ケンショウ学級

「じゃ、じゃあ…………いただきます」

「いただきます」

友澤くんは挨拶をしてからしばらく皆を見つめていた。

特に大盛カレーを配られた僕たちの様子を気にしていたようだった。

責任感が強くて優しい彼のことだから、もし自分が大盛カレーに当たっていたとしたら、他の大盛カレーの人を手伝おうとしただろう。

それができない悔しさに、顔を歪めている。

「ふぅ。
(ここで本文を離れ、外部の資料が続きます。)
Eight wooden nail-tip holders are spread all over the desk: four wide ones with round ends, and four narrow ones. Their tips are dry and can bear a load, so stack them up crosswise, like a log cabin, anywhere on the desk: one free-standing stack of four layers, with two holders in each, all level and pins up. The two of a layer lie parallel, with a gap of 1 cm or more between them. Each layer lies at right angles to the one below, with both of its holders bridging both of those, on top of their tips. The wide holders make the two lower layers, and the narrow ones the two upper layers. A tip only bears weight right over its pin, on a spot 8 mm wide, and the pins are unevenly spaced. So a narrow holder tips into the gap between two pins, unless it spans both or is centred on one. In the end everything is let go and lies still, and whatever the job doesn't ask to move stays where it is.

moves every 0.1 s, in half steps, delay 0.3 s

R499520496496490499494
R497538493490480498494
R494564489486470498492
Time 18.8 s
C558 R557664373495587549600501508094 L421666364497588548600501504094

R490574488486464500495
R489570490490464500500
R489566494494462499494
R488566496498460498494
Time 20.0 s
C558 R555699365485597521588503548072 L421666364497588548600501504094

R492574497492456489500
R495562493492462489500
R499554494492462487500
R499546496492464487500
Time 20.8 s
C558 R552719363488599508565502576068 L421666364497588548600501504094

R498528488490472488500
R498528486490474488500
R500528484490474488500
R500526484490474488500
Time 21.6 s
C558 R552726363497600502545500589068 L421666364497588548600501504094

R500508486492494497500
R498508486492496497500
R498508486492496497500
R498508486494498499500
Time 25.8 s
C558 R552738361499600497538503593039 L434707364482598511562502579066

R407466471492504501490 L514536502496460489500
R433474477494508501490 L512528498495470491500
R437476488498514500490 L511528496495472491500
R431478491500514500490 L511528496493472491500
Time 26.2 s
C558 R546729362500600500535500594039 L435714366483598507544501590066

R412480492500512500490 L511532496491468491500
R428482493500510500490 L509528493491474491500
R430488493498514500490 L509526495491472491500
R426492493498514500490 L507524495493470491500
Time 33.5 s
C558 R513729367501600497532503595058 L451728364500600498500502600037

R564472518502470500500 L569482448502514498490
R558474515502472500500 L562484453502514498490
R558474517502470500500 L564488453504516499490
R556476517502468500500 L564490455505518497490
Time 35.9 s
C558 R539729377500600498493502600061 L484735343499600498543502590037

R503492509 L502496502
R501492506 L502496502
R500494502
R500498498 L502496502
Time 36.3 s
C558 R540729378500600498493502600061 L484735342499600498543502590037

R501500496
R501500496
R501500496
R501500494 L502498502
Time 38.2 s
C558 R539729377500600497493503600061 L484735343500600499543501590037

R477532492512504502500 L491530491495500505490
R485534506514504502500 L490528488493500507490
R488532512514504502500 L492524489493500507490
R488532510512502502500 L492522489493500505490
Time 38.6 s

近くで見ると結構な量だね」

「うん…………」

僕は小池っちと目を合わせる。

「僕こんな食べきれる自信ないよ」

「うん…………

とにかく食べれる内に掻き込もう。確か20分くらいすぎると満腹感が出てくるはずだ。

それまでにできるだけお腹に入れるんだよ」

自分に言い聞かせるようにして小池っちにそう伝えた。

そして深く息を吐いて、僕は決意を固める。

「いただきます!!」

スプーンを持って、大口でガツガツと掻き込んでいく。

もう、美味しいとか美味しくないとかそんなことは感じなかった。

ご飯が残ると後々しんどそうな気がするから、ごはんの分量を多くして口に運ぶ。

「うぷっ、胃が受け付けない」

これまでの精神的なストレスや身体的な疲労も重なり、スプーンの進まないクラスメイトが多かった。

でも、今は周りを気にしている余裕はない。

僕は意識的に周りを見ないようにして、次々とカレーを飲み込んでいく。

「うっぷ。。。」

ようやく半分ほどになった、その時だった。

「っしゃあ!食ったぞ!」

そう叫んで、乱暴にスプーンを置いたのは寺井くんだった。

寺井くんは間髪入れずに立ち上がり、眞木さんの机に近づいていく。

そして、カレーのトレーを手にした。

「紗由理ゆっくり休んでな。これはオレがどうにかするよ」

眞木さんに反応はない。

それでも不安な表情一つ見せずに寺井くんは眞木さんのカレーを自分の席に運んでいった。

その姿は素直に格好良かった。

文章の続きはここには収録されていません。